In Gig at the Amtrak, Joe Manning
plays words like a jazz musician plays the saxophone - edgy, earthy, blue-noted, a little behind the beat - like Hank Mobley,
who inspired the title poem. And especially in the poetry born of his journeys in North Adams, Massachusetts, he paints with
the faded colors of Edward Hopper’s urban landscape. Haunting, stark, often very funny, his verses are spiced with scraps
of overheard conversations in cafes, candid comments from locals, and the author’s sympathetic and penetrating observations.
But Manning offers us much more than his poems. Always the unconventional writer, he carefully and cleverly weaves in
curious and sometimes heartbreaking old newspaper articles and stories he discovered while doing historical research.

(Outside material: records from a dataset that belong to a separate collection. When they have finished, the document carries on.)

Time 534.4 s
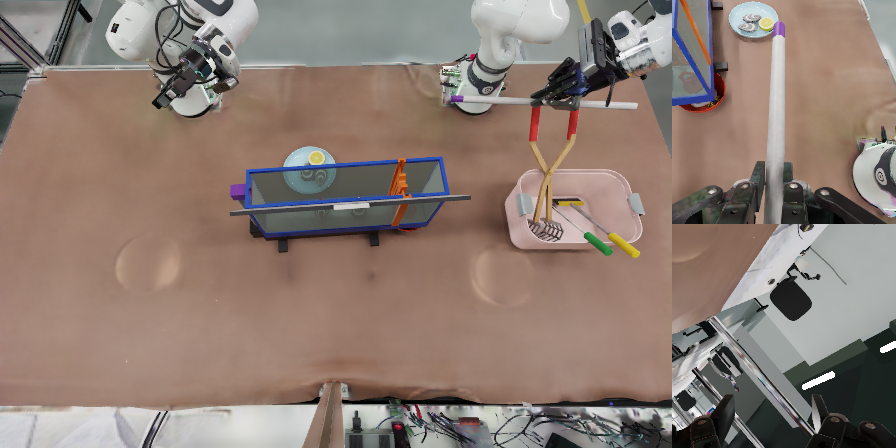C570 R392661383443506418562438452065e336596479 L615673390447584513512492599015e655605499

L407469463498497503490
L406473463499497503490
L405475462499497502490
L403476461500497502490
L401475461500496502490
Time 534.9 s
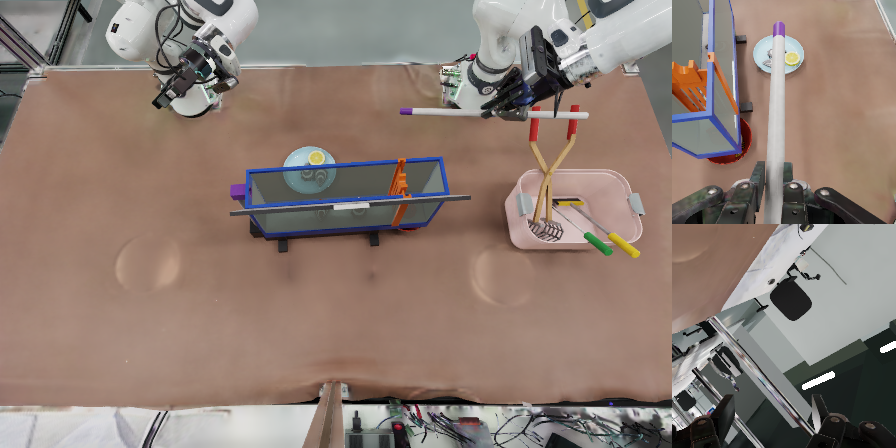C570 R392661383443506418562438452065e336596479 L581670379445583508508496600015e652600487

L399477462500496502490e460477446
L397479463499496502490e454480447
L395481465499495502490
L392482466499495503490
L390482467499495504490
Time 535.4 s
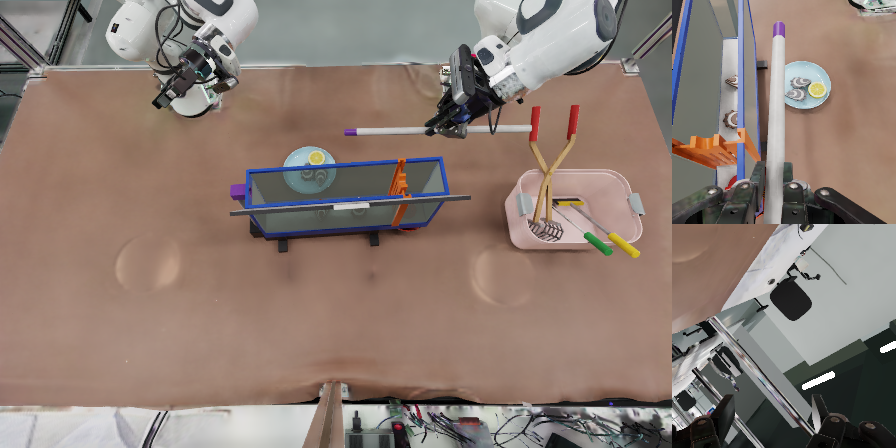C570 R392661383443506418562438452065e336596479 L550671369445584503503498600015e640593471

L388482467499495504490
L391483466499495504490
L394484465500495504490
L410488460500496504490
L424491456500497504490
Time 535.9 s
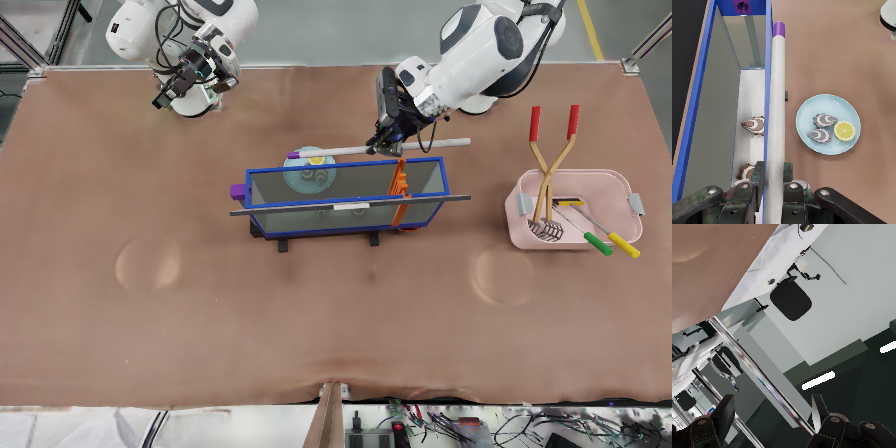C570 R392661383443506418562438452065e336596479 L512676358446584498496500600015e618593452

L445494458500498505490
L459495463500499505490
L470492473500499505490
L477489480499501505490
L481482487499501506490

I Love Baseball is fifteen original
songs written by Joe Manning and Steve Vozzolo, plus an exciting new arrangement of "Take Me Out To The Ball Game," with the
original verses written in 1908. All of the original songs have been accepted as part of the permanent collection of baseball
music at the National Baseball Hall of Fame in Cooperstown, New York.

All The Colors Of The World is a musical tribute to Norman Rockwell, one of America’s greatest
and most beloved painters. He is known for his sympathetic portrayals of family relationships, emotions, hopes, dreams and
expectations. Joe Manning and singer Steve Vozzolo wrote "Norman Always Knew" a few years ago, and it was recorded by Arlo
Guthrie. Since then, Manning and Vozzolo have written close to 20 songs that have been inspired by Rockwell’s paintings.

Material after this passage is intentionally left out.